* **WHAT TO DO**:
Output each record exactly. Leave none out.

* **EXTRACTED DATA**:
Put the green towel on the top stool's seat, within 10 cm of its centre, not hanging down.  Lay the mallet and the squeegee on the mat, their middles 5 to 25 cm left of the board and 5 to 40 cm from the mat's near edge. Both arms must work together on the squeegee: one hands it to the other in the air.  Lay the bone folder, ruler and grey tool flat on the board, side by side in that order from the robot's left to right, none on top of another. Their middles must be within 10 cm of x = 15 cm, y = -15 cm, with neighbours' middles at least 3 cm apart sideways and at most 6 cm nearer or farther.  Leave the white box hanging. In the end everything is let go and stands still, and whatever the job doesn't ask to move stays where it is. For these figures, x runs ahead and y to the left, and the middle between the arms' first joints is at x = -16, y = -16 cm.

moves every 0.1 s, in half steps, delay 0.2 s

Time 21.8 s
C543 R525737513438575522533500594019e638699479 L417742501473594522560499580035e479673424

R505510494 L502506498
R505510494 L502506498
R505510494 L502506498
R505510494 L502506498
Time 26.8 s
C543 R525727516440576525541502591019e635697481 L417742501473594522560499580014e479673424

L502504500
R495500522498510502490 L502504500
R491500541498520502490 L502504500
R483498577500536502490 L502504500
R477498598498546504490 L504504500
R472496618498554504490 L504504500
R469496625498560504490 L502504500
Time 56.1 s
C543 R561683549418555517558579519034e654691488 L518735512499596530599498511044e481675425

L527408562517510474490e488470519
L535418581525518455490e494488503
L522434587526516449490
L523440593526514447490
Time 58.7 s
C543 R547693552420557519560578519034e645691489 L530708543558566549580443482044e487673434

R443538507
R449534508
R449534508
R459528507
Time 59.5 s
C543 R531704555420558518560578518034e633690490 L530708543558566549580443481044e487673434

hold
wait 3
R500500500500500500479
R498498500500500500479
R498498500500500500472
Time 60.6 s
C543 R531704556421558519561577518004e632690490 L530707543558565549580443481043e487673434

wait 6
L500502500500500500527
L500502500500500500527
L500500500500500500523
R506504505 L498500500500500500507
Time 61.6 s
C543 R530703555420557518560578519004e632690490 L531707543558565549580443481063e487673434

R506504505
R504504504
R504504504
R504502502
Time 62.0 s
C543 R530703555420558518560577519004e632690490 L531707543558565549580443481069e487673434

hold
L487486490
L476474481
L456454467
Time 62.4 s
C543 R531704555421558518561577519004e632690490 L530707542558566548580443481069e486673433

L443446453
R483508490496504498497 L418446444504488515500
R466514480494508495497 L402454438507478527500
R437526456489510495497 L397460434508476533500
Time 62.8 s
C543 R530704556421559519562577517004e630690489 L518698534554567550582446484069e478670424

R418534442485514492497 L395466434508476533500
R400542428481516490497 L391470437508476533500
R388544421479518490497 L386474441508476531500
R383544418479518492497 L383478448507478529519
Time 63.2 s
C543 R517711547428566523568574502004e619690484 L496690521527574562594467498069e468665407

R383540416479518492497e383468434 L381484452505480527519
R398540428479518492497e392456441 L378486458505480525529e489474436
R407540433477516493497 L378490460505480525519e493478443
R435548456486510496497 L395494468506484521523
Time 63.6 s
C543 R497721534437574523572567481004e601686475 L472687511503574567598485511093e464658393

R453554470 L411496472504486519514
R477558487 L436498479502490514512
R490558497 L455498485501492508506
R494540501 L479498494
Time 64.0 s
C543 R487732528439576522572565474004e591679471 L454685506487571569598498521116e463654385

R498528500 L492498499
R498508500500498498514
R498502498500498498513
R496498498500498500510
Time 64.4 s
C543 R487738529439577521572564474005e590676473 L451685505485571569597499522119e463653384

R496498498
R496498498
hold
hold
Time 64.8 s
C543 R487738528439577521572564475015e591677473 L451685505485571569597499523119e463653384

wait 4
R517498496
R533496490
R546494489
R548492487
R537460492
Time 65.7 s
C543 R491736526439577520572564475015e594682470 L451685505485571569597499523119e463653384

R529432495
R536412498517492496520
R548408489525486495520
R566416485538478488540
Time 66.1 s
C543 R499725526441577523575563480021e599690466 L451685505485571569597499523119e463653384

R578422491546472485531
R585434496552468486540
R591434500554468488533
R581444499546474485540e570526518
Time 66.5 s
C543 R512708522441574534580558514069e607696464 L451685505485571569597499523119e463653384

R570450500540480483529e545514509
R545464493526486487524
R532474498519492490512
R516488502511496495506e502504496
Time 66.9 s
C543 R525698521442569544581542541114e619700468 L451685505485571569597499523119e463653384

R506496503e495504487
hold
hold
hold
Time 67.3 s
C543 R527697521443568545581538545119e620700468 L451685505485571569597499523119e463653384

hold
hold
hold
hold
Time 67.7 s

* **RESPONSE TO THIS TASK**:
Put the green towel on the top stool's seat, within 10 cm of its centre, not hanging down.  Lay the mallet and the squeegee on the mat, their middles 5 to 25 cm left of the board and 5 to 40 cm from the mat's near edge. Both arms must work together on the squeegee: one hands it to the other in the air.  Lay the bone folder, ruler and grey tool flat on the board, side by side in that order from the robot's left to right, none on top of another. Their middles must be within 10 cm of x = 15 cm, y = -15 cm, with neighbours' middles at least 3 cm apart sideways and at most 6 cm nearer or farther.  Leave the white box hanging. In the end everything is let go and stands still, and whatever the job doesn't ask to move stays where it is. For these figures, x runs ahead and y to the left, and the middle between the arms' first joints is at x = -16, y = -16 cm.

moves every 0.1 s, in half steps, delay 0.2 s

Time 21.8 s
C543 R525737513438575522533500594019e638699479 L417742501473594522560499580035e479673424

R505510494 L502506498
R505510494 L502506498
R505510494 L502506498
R505510494 L502506498
Time 26.8 s
C543 R525727516440576525541502591019e635697481 L417742501473594522560499580014e479673424

L502504500
R495500522498510502490 L502504500
R491500541498520502490 L502504500
R483498577500536502490 L502504500
R477498598498546504490 L504504500
R472496618498554504490 L504504500
R469496625498560504490 L502504500
Time 56.1 s
C543 R561683549418555517558579519034e654691488 L518735512499596530599498511044e481675425

L527408562517510474490e488470519
L535418581525518455490e494488503
L522434587526516449490
L523440593526514447490
Time 58.7 s
C543 R547693552420557519560578519034e645691489 L530708543558566549580443482044e487673434

R443538507
R449534508
R449534508
R459528507
Time 59.5 s
C543 R531704555420558518560578518034e633690490 L530708543558566549580443481044e487673434

hold
wait 3
R500500500500500500479
R498498500500500500479
R498498500500500500472
Time 60.6 s
C543 R531704556421558519561577518004e632690490 L530707543558565549580443481043e487673434

wait 6
L500502500500500500527
L500502500500500500527
L500500500500500500523
R506504505 L498500500500500500507
Time 61.6 s
C543 R530703555420557518560578519004e632690490 L531707543558565549580443481063e487673434

R506504505
R504504504
R504504504
R504502502
Time 62.0 s
C543 R530703555420558518560577519004e632690490 L531707543558565549580443481069e487673434

hold
L487486490
L476474481
L456454467
Time 62.4 s
C543 R531704555421558518561577519004e632690490 L530707542558566548580443481069e486673433

L443446453
R483508490496504498497 L418446444504488515500
R466514480494508495497 L402454438507478527500
R437526456489510495497 L397460434508476533500
Time 62.8 s
C543 R530704556421559519562577517004e630690489 L518698534554567550582446484069e478670424

R418534442485514492497 L395466434508476533500
R400542428481516490497 L391470437508476533500
R388544421479518490497 L386474441508476531500
R383544418479518492497 L383478448507478529519
Time 63.2 s
C543 R517711547428566523568574502004e619690484 L496690521527574562594467498069e468665407

R383540416479518492497e383468434 L381484452505480527519
R398540428479518492497e392456441 L378486458505480525529e489474436
R407540433477516493497 L378490460505480525519e493478443
R435548456486510496497 L395494468506484521523
Time 63.6 s
C543 R497721534437574523572567481004e601686475 L472687511503574567598485511093e464658393

R453554470 L411496472504486519514
R477558487 L436498479502490514512
R490558497 L455498485501492508506
R494540501 L479498494
Time 64.0 s
C543 R487732528439576522572565474004e591679471 L454685506487571569598498521116e463654385

R498528500 L492498499
R498508500500498498514
R498502498500498498513
R496498498500498500510
Time 64.4 s
C543 R487738529439577521572564474005e590676473 L451685505485571569597499522119e463653384

R496498498
R496498498
hold
hold
Time 64.8 s
C543 R487738528439577521572564475015e591677473 L451685505485571569597499523119e463653384

wait 4
R517498496
R533496490
R546494489
R548492487
R537460492
Time 65.7 s
C543 R491736526439577520572564475015e594682470 L451685505485571569597499523119e463653384

R529432495
R536412498517492496520
R548408489525486495520
R566416485538478488540
Time 66.1 s
C543 R499725526441577523575563480021e599690466 L451685505485571569597499523119e463653384

R578422491546472485531
R585434496552468486540
R591434500554468488533
R581444499546474485540e570526518
Time 66.5 s
C543 R512708522441574534580558514069e607696464 L451685505485571569597499523119e463653384

R570450500540480483529e545514509
R545464493526486487524
R532474498519492490512
R516488502511496495506e502504496
Time 66.9 s
C543 R525698521442569544581542541114e619700468 L451685505485571569597499523119e463653384

R506496503e495504487
hold
hold
hold
Time 67.3 s
C543 R527697521443568545581538545119e620700468 L451685505485571569597499523119e463653384

hold
hold
hold
hold
Time 67.7 s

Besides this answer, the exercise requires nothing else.